O dia mais pessimista com sentimento de risk off não se confirmou ontem, mas isso não significa que o mercado financeiro navega por águas tranquilas. Os negócios no exterior flutuam nesta manhã, lutando para encontrar uma direção firme para o dia, com a situação política nos Estados Unidos e as incertezas com a guerra comercial elevando o vaivém. Enquanto isso, no Brasil, os investidores ainda esperam uma aceleração da economia.
Ainda que se acredite que os riscos de Donald Trump deixar a Casa Branca antes de 2020 - caso não seja reeleito - são pequenos, uma vez que o Senado é controlado pelos republicanos, o pedido de impeachment do presidente é mais um foco de tensão no radar do mercado. E o processo pode desestimular a China em chegar a um acordo com os EUA em breve.
A divulgação da íntegra do telefonema entre Trump e o presidente ucraniano, Volodymyr Zelensky, foi uma tentativa de reprimir a tentativa de impeachment, que ainda precisa ser aprovado na Câmara dos EUA. Na conversa, Trump pediu para Kiev investigar o pré-candidato democrata Joe Biden e seu filho Hunter, que tinham negócios na Ucrânia.

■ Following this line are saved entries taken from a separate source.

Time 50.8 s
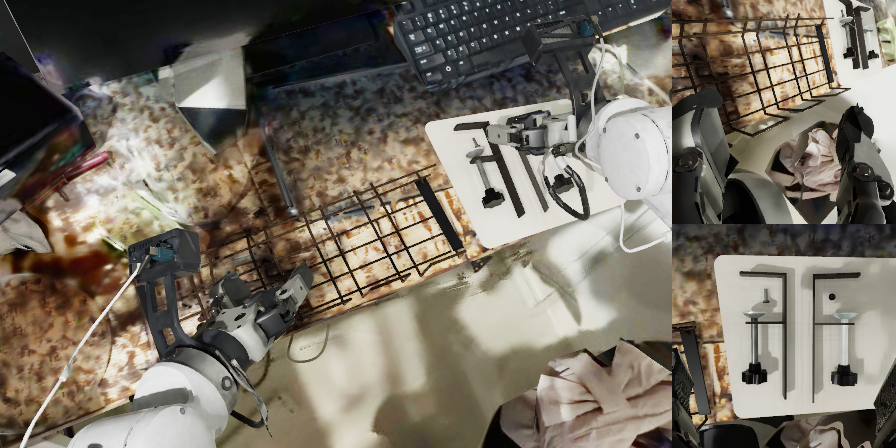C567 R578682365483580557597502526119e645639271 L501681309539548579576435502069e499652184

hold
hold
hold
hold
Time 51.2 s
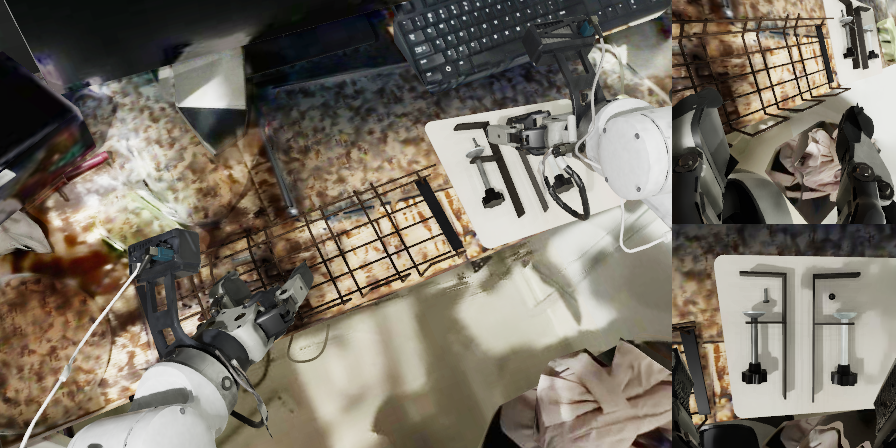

Aos ruídos em torno do impeachment de Trump somam-se as incertezas sobre a guerra comercial e a preocupação com o crescimento econômico global, formando, então, um cenário mais nebuloso. Com isso, os mercados internacionais se esforçam para ficar no terreno positivo.
Xangai não conseguiu e fechou em queda de 0,9%, antes da pausa de um longo feriado nacional, que manterá a bolsa fechada na semana que vem. Hong Kong, por sua vez, subiu 0,3% e Tóquio avançou 0,1%. Em Wall Street, os índices futuros das bolsas estão na linha d’água, mas com um ligeiro viés de alta, o que tenta embalar o pregão europeu. Nos demais mercados, o petróleo recua, enquanto o dólar mede forças em relação às moedas rivais.
No mercado doméstico, o dólar pode completar hoje a marca de 30 pregões consecutivos negociado acima de R$ 4,00, dando indícios de que o patamar se tornou um “novo normal” para o câmbio, após superar essa barreira em meados de agosto. Esse desempenho recente foi conduzido tanto por fatores internos quanto por um clima global mais negativo.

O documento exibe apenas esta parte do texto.